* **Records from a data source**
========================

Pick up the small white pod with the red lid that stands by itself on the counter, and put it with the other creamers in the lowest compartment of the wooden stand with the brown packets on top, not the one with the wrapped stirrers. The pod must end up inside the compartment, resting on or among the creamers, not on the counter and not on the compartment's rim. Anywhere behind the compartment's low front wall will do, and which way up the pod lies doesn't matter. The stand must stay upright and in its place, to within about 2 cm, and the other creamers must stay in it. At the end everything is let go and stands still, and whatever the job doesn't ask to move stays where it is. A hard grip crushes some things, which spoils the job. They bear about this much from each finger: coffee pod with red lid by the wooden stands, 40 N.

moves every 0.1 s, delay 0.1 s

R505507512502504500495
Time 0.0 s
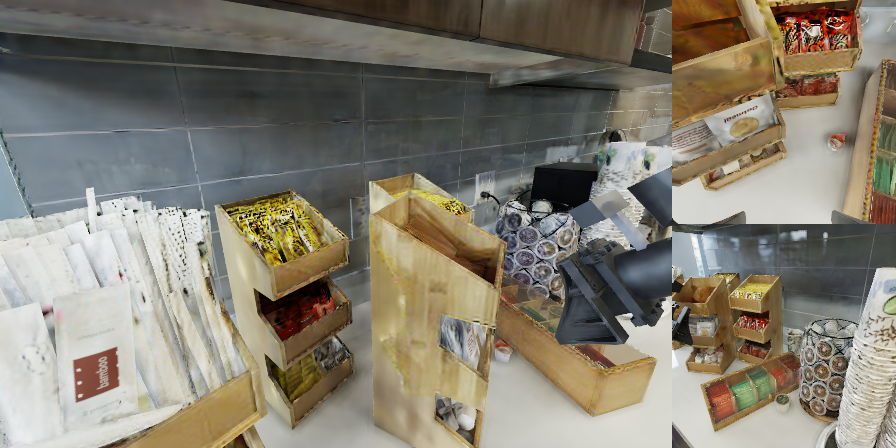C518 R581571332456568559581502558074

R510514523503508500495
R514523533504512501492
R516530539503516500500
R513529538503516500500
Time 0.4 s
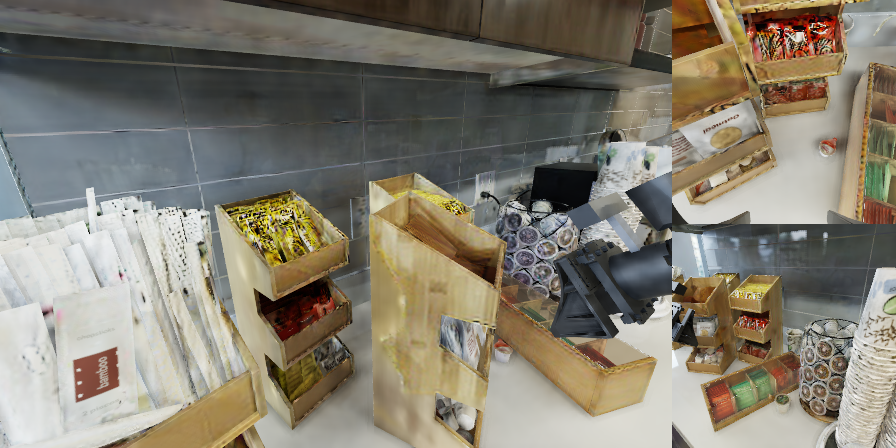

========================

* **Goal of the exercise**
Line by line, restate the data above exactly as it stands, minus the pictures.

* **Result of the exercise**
Pick up the small white pod with the red lid that stands by itself on the counter, and put it with the other creamers in the lowest compartment of the wooden stand with the brown packets on top, not the one with the wrapped stirrers. The pod must end up inside the compartment, resting on or among the creamers, not on the counter and not on the compartment's rim. Anywhere behind the compartment's low front wall will do, and which way up the pod lies doesn't matter. The stand must stay upright and in its place, to within about 2 cm, and the other creamers must stay in it. At the end everything is let go and stands still, and whatever the job doesn't ask to move stays where it is. A hard grip crushes some things, which spoils the job. They bear about this much from each finger: coffee pod with red lid by the wooden stands, 40 N.

moves every 0.1 s, delay 0.1 s

R505507512502504500495
Time 0.0 s
C518 R581571332456568559581502558074

R510514523503508500495
R514523533504512501492
R516530539503516500500
R513529538503516500500
Time 0.4 s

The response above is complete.